Earlier this week, San Francisco District Attorney Chesa Boudin made a shocking claim: that the city’s police lab had used DNA from a sexual assault survivor to implicate her in a crime years later — and he believed the practice could be widespread.

The use of victims’ genetic information to connect them to unrelated crimes was quickly condemned by officials in the Bay Area and elsewhere; a state lawmaker said he was considering legislation on the matter. And experts and victim advocates said the revelation raises serious concerns about how local authorities may be storing and using — or misusing — genetic information, and how that could keep future victims from coming forward.

“I hope there's another reason that her DNA was out there because if this is commonplace then that causes a whole whirlwind of problems with our forensic science system,” said Sara Katsanis, a research assistant professor at the Northwestern University Feinberg School of Medicine who studies the ethical, legal, and social implications of genetic information.

BuzzFeed News reached out to 20 law enforcement agencies in California that conduct forensic testing, as well as the state attorney general’s office, which provides DNA testing services for authorities in 46 counties at 10 laboratories across the state. As of Friday, all of the more than a dozen agencies that responded to questions, including in Los Angeles, Sacramento, and San Diego counties, say they absolutely do not use sexual assault survivors’ DNA to investigate crimes other than the cases for which their DNA is originally submitted. But a spokesperson for one agency added it seemed like a “creative approach” and wouldn’t rule it out.
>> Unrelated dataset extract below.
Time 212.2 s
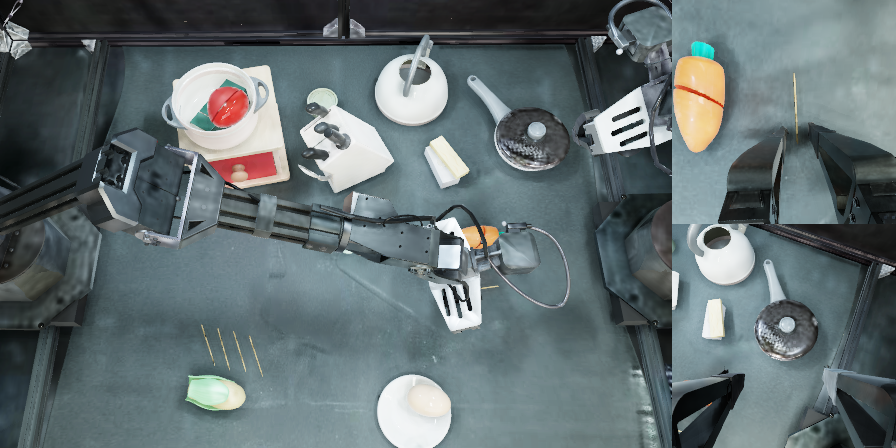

“My takeaway is that just because you were once a sexual assault victim, it doesn’t give you the right to get involved in criminal activity,” Tony Botti, a spokesperson for the Fresno County sheriff, said in an email. “So the short answer is, no this is not something we routinely do, but if we needed to test a sample against someone we were focused on, as long as it is legal to do so, we would do it.”

Remarks like those are exactly why it’s important to draw an even clearer line that survivors’ DNA should never be used for anything but identifying and prosecuting their assaulters, said Camille Cooper, vice president of public policy at the Rape, Abuse & Incest National Network (RAINN).

“This attitude like somehow victims' DNA is fair game, it’s unacceptable,” Cooper said. “There are women that are particularly at high risk for being assaulted because they may have criminal histories, right. And that doesn't make them fair game … and it doesn't make it OK for law enforcement departments to gang up on them and misuse their DNA.”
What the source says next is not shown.